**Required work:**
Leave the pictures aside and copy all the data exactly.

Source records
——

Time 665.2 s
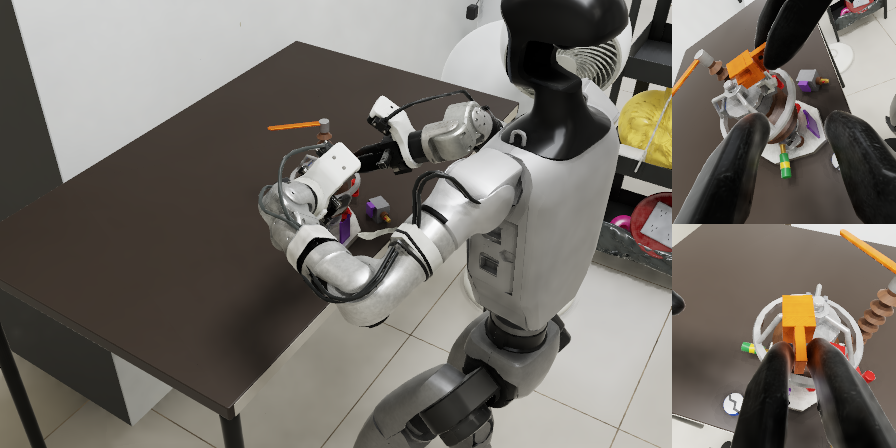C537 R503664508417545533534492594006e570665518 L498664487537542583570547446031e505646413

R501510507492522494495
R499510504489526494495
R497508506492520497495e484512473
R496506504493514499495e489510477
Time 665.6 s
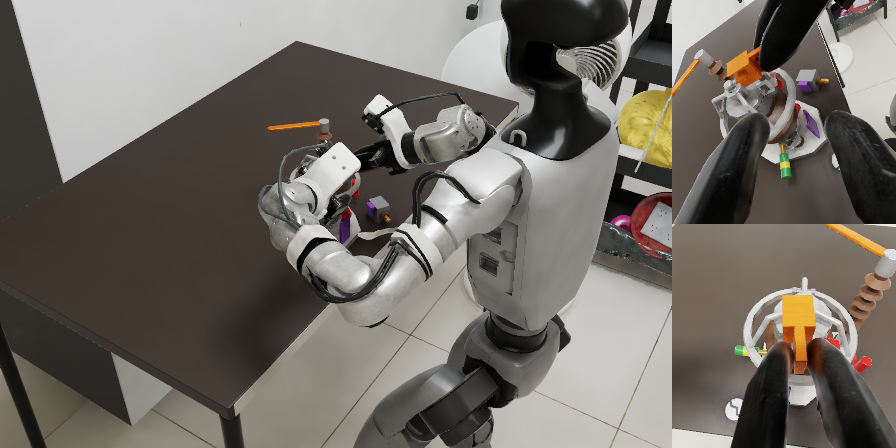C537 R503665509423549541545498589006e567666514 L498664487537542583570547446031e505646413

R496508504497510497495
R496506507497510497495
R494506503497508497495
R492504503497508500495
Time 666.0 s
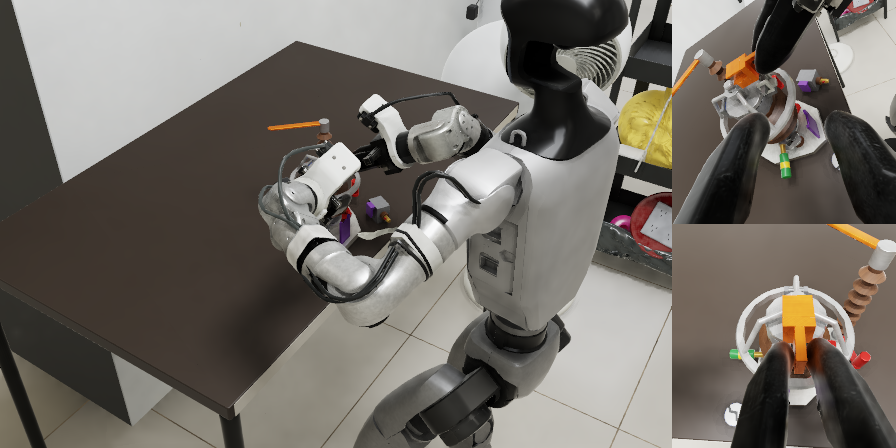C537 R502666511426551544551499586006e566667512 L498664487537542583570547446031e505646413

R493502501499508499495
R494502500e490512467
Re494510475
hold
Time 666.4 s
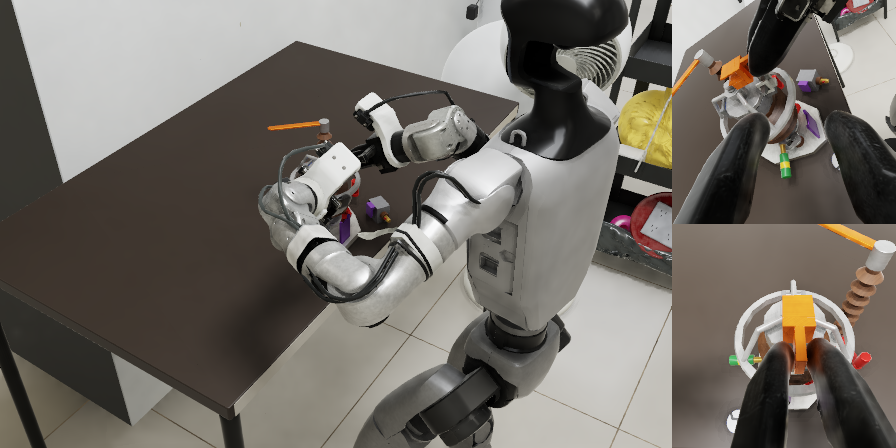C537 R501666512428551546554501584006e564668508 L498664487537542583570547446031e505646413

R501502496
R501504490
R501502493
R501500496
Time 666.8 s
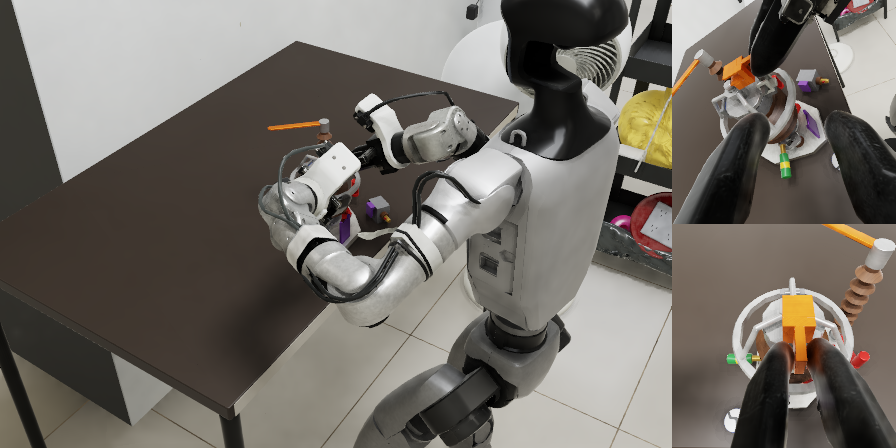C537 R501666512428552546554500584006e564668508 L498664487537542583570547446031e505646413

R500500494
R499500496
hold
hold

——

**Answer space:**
Time 665.2 s
C537 R503664508417545533534492594006e570665518 L498664487537542583570547446031e505646413

R501510507492522494495
R499510504489526494495
R497508506492520497495e484512473
R496506504493514499495e489510477
Time 665.6 s
C537 R503665509423549541545498589006e567666514 L498664487537542583570547446031e505646413

R496508504497510497495
R496506507497510497495
R494506503497508497495
R492504503497508500495
Time 666.0 s
C537 R502666511426551544551499586006e566667512 L498664487537542583570547446031e505646413

R493502501499508499495
R494502500e490512467
Re494510475
hold
Time 666.4 s
C537 R501666512428551546554501584006e564668508 L498664487537542583570547446031e505646413

R501502496
R501504490
R501502493
R501500496
Time 666.8 s
C537 R501666512428552546554500584006e564668508 L498664487537542583570547446031e505646413

R500500494
R499500496
hold
hold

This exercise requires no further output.